Похоронив родителей, умерших один за другим из-за непонятной болезни, она осталась совсем одна. Были родственники в дальнем селе. Жили своей жизнью и к себе не звали.
Вечерело. Девушка тоскливо бродила по дому, пытаясь найти себе занятие, но всё валилось из рук, обычно ловких к любой работе. Она присела за прялку, но нить всё время рвалась в ее пальцах. Оставив веретено, она пересела к окошку. Какая странная тишина. Даже птиц не слышно. Хоть голос бы чей услышать.
- Улька́!
Девушка вздрогнула.
- Кто это меня зовёт?
- Улька́! Я это, - под окошком стояла Эрни, соседка из дома напротив. - Открывай!
Улька метнулась в сени, отодвинула щеколду.

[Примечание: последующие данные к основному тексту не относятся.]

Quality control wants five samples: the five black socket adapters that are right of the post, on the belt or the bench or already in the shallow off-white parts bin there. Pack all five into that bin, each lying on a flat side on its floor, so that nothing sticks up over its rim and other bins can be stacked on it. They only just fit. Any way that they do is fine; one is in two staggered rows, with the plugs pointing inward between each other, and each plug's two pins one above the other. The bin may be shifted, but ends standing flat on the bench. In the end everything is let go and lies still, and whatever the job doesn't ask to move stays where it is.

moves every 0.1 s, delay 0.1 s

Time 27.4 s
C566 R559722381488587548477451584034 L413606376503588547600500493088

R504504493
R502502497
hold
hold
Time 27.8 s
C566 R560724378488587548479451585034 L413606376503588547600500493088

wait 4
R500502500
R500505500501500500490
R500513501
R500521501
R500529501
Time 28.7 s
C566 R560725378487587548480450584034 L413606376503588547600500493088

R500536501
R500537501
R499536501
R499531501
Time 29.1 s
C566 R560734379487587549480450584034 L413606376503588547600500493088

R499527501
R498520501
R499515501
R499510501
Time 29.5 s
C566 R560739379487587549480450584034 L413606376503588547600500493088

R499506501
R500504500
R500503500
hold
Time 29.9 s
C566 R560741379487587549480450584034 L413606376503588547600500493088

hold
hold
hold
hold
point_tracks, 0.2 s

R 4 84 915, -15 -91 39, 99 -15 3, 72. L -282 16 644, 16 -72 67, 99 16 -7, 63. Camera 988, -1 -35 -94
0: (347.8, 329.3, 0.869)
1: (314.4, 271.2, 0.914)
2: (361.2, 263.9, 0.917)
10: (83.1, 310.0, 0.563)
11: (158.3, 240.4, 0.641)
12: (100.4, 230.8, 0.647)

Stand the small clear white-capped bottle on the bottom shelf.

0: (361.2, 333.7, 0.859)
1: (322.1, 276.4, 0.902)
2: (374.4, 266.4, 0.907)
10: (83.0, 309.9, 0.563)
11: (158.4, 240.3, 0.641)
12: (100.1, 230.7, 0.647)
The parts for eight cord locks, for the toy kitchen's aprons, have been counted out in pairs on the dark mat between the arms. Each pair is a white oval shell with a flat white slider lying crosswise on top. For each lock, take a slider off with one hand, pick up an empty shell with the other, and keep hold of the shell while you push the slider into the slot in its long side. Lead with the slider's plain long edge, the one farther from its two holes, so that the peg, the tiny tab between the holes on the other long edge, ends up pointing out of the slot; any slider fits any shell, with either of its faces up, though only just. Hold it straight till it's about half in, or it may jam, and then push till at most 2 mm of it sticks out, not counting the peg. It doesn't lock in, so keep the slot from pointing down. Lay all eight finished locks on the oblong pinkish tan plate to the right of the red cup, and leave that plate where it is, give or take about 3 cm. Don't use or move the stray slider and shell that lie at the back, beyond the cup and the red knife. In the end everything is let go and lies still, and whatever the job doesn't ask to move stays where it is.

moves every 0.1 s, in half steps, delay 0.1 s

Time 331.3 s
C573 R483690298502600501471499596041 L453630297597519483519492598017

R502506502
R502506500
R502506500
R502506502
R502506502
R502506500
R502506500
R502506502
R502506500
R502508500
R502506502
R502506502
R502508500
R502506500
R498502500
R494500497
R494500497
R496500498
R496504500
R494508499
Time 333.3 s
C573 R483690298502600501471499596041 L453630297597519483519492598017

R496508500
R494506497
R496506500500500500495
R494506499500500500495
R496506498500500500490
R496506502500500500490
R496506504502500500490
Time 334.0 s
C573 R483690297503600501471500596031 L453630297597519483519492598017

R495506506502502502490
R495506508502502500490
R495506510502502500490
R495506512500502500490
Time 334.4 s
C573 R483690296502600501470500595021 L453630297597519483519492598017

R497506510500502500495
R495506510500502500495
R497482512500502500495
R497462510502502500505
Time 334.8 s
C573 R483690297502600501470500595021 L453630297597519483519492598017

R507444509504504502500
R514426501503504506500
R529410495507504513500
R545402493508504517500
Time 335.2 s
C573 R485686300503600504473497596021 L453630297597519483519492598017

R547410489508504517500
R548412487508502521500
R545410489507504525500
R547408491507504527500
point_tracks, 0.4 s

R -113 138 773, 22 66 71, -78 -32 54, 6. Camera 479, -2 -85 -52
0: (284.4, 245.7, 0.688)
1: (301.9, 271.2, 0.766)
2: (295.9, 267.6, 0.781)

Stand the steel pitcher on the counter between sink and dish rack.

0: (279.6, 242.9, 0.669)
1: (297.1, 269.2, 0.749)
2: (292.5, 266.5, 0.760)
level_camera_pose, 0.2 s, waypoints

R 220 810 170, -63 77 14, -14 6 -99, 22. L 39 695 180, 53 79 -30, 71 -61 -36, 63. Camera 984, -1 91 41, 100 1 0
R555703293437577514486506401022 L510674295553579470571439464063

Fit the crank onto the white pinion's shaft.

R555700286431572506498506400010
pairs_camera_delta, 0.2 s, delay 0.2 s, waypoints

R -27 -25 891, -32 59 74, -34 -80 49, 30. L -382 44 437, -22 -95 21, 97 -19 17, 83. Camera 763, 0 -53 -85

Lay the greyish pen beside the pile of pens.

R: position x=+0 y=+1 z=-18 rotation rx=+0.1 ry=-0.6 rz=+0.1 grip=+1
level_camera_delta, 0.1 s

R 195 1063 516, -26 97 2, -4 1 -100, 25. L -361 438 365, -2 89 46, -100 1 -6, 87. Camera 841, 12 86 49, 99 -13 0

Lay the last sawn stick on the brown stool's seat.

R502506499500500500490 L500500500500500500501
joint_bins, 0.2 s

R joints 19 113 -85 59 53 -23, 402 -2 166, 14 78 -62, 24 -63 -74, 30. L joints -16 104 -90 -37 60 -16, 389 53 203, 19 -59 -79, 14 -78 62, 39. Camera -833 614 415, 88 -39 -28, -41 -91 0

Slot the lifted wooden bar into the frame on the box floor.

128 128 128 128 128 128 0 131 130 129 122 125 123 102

Эрни ввалилась в избу, будто за ней гнались. Соседка приткнулась на край лавки и зачастила:
- Слышала, Лявук-богач из Старого Серёжкино водяную мельницу построил? Теперь хочет большой праздник устроить на всю округу, зарезать барана - жертву Керемету принести, чтобы тот мельницу не ломал. Лявук человека прислал, тот приехал сейчас, зовёт помочь готовить шурпу. А тут у коровы желудок встал, съела что-то не то. Как я поеду? Как оставлю всё на Ильмуху своего непутёвого?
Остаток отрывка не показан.